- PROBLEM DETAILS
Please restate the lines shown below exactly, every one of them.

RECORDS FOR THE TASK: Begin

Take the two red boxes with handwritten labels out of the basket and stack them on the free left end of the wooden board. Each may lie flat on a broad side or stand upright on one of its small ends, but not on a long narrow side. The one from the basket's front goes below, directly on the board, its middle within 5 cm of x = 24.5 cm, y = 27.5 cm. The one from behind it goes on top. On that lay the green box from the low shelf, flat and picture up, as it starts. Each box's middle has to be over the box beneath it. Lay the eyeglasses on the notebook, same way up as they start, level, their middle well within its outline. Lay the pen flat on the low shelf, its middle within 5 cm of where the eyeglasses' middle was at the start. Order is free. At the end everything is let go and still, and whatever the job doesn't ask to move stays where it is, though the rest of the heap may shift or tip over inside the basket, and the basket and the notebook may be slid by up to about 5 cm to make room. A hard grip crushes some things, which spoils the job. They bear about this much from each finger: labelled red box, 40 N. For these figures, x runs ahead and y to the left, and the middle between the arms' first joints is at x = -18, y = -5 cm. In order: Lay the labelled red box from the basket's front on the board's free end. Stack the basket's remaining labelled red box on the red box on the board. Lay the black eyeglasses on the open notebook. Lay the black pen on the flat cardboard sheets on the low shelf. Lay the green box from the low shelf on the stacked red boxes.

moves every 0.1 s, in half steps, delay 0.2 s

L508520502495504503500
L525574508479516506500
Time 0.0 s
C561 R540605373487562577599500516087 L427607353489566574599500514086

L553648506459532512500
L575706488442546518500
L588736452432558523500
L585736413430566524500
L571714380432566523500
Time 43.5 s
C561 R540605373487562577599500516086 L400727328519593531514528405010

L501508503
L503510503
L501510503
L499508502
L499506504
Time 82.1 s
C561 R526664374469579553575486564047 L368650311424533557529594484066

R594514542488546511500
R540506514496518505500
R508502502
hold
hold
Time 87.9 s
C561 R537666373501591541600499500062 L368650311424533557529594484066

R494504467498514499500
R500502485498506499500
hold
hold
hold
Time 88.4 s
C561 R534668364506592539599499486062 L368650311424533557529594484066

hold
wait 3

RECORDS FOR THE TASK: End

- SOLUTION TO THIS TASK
Take the two red boxes with handwritten labels out of the basket and stack them on the free left end of the wooden board. Each may lie flat on a broad side or stand upright on one of its small ends, but not on a long narrow side. The one from the basket's front goes below, directly on the board, its middle within 5 cm of x = 24.5 cm, y = 27.5 cm. The one from behind it goes on top. On that lay the green box from the low shelf, flat and picture up, as it starts. Each box's middle has to be over the box beneath it. Lay the eyeglasses on the notebook, same way up as they start, level, their middle well within its outline. Lay the pen flat on the low shelf, its middle within 5 cm of where the eyeglasses' middle was at the start. Order is free. At the end everything is let go and still, and whatever the job doesn't ask to move stays where it is, though the rest of the heap may shift or tip over inside the basket, and the basket and the notebook may be slid by up to about 5 cm to make room. A hard grip crushes some things, which spoils the job. They bear about this much from each finger: labelled red box, 40 N. For these figures, x runs ahead and y to the left, and the middle between the arms' first joints is at x = -18, y = -5 cm. In order: Lay the labelled red box from the basket's front on the board's free end. Stack the basket's remaining labelled red box on the red box on the board. Lay the black eyeglasses on the open notebook. Lay the black pen on the flat cardboard sheets on the low shelf. Lay the green box from the low shelf on the stacked red boxes.

moves every 0.1 s, in half steps, delay 0.2 s

L508520502495504503500
L525574508479516506500
Time 0.0 s
C561 R540605373487562577599500516087 L427607353489566574599500514086

L553648506459532512500
L575706488442546518500
L588736452432558523500
L585736413430566524500
L571714380432566523500
Time 43.5 s
C561 R540605373487562577599500516086 L400727328519593531514528405010

L501508503
L503510503
L501510503
L499508502
L499506504
Time 82.1 s
C561 R526664374469579553575486564047 L368650311424533557529594484066

R594514542488546511500
R540506514496518505500
R508502502
hold
hold
Time 87.9 s
C561 R537666373501591541600499500062 L368650311424533557529594484066

R494504467498514499500
R500502485498506499500
hold
hold
hold
Time 88.4 s
C561 R534668364506592539599499486062 L368650311424533557529594484066

hold
wait 3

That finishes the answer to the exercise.